The Yellow Book and Women's Image

           My cultural context, 1890’s women, class, and art  had gained its recognition through the women’s right movement and art nouveau,where some critics argue Beardsley first introduced art nouveau in his illustrations for Wilde’s play Salome (Teaching Art Nouveau 5). Reception was generally negatively received as multiple critics argued their distaste in  the Yellow Book as accepting only rejected artwork prototypes ("Bad Art in The Yellow Book" 2) which explained its degeneracy, including its lack of taste, and being painfully grotesque("Rev. of The Yellow Book 13" ). 

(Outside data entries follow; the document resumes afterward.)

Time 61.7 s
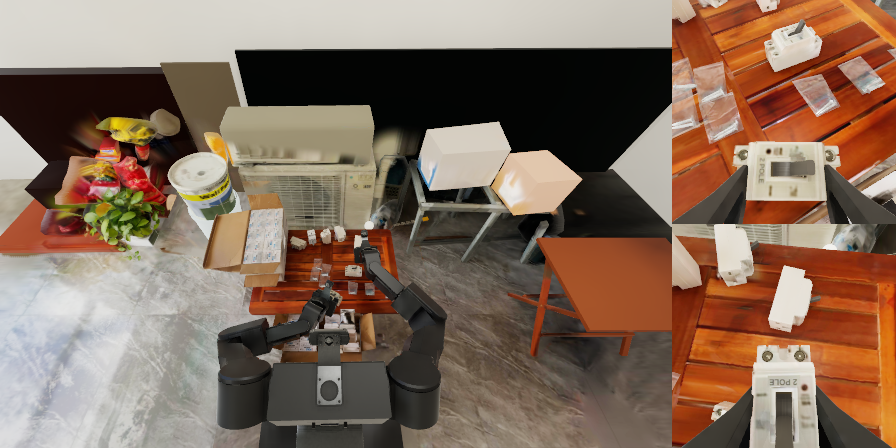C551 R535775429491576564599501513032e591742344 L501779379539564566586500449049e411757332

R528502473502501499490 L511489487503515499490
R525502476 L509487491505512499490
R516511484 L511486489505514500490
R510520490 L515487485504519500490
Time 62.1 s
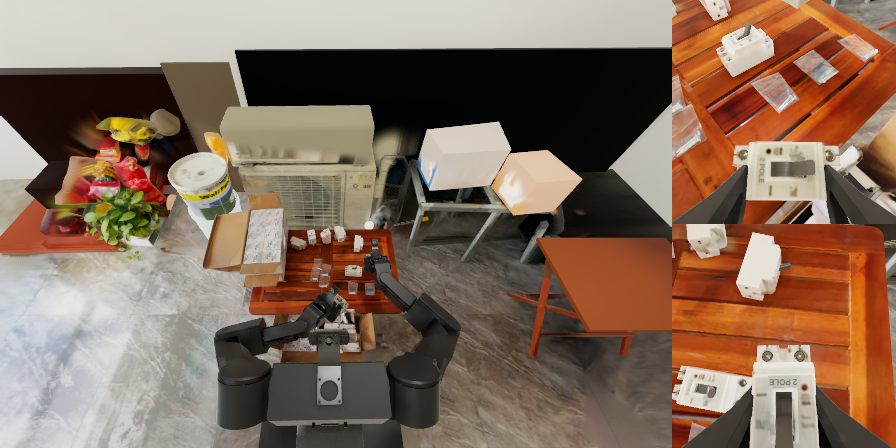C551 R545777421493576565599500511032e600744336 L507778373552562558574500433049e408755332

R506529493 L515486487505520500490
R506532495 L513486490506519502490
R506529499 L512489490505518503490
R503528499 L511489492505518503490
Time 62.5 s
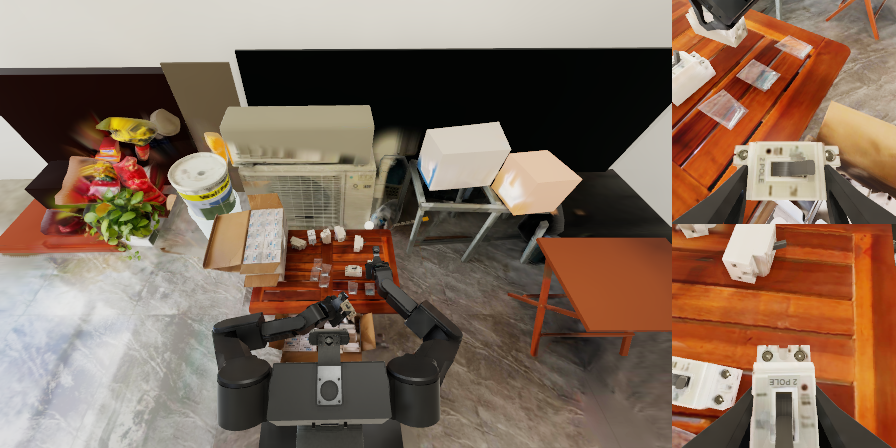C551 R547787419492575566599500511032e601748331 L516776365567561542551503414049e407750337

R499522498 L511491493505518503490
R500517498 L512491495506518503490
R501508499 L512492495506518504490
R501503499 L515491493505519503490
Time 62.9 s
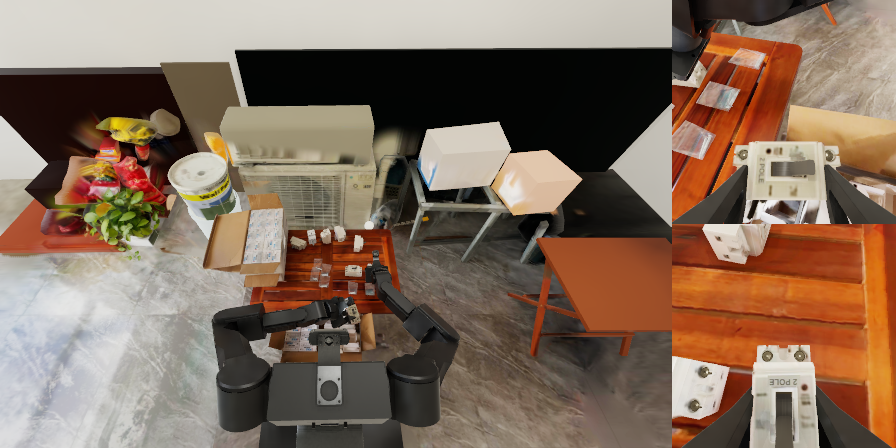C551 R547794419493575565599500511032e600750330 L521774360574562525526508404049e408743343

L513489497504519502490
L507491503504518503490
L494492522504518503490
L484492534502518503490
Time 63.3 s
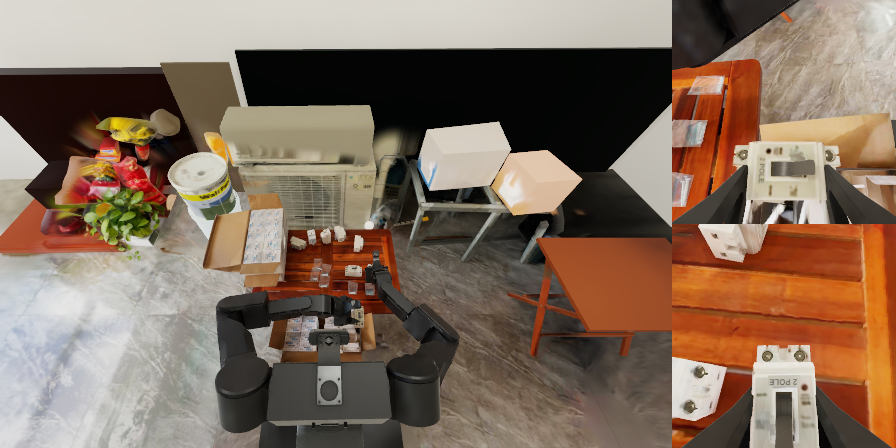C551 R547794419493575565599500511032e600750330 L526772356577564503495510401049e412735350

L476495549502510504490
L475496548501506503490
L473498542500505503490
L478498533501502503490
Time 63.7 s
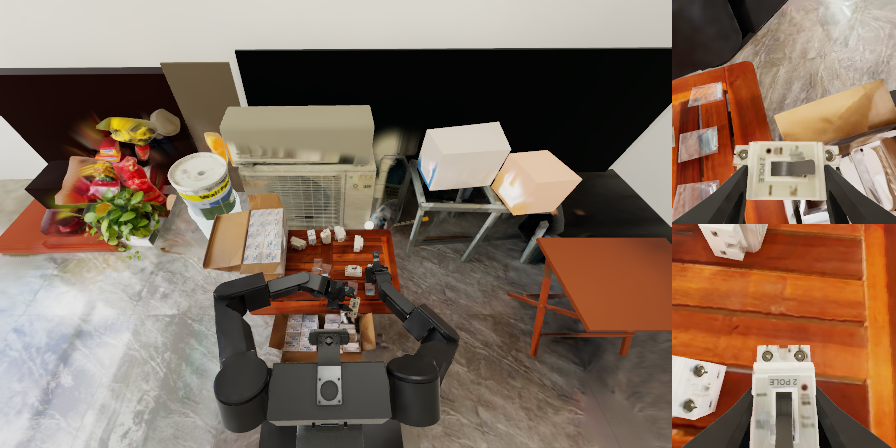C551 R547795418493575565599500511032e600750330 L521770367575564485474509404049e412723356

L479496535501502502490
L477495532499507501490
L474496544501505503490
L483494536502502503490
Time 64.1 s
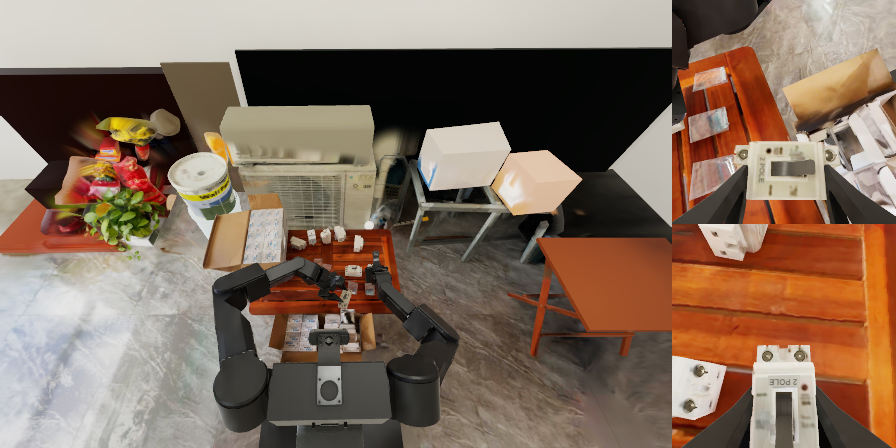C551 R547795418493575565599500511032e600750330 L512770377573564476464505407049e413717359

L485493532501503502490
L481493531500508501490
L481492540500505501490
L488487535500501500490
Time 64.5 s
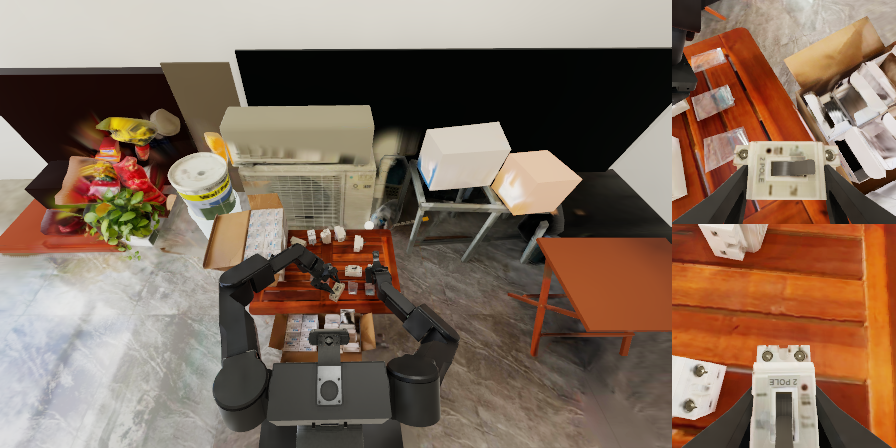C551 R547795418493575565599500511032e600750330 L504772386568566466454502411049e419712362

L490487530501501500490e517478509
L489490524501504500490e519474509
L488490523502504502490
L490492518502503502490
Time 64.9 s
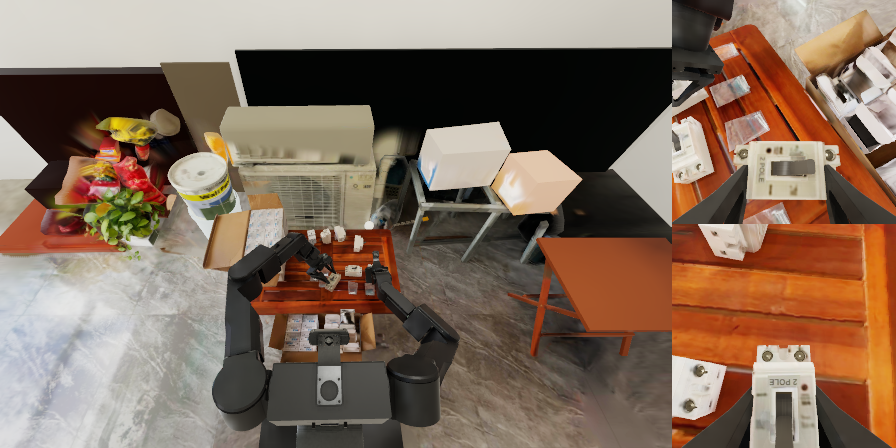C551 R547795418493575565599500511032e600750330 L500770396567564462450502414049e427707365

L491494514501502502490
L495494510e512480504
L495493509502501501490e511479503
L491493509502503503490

            This is significant in understanding The Yellow Book because they actively accepted and sought out pieces of work that contributed to women, in order to express that avant-garde and art nouveau notion of the New Women. For many New Woman writers it was transgressed that The Yellow Book was the place to publish decadent stories as it was a magazine for liberating female writers, a notion that was not so popular at the time (Buzwell 15). Women were often being depicted as esteemed workers, who challenged the ideology that women could do just as much as men. However, with the concept of the New Woman still relatively making its way into headlines, women were still argumentatively categorized based on their career choices, clothing and language. 

Bourke, writer of Working Class Culture in Britain, 1890-1960: Gender, Class and Ethnicity, writes through the experiences of Elizabeth, a woman who grew up during this time period expressed that her clothing was far more important and put under scrutiny from her teachers than compared to her scholarship to the high school (50). In this way, a women’s clothing out-weight far more than her education as shown in “The Other Anna” and “Vanity” where both women had to present themselves in a sophisticated way through their clothing. However, The Yellow Book challenges this normative ideal of the class based women and in their illustrations and narratives, presents them as experimental figures who did not have to abide to the rules of society if they so wished.

 

Women in a classroom.]
Women in a classroom.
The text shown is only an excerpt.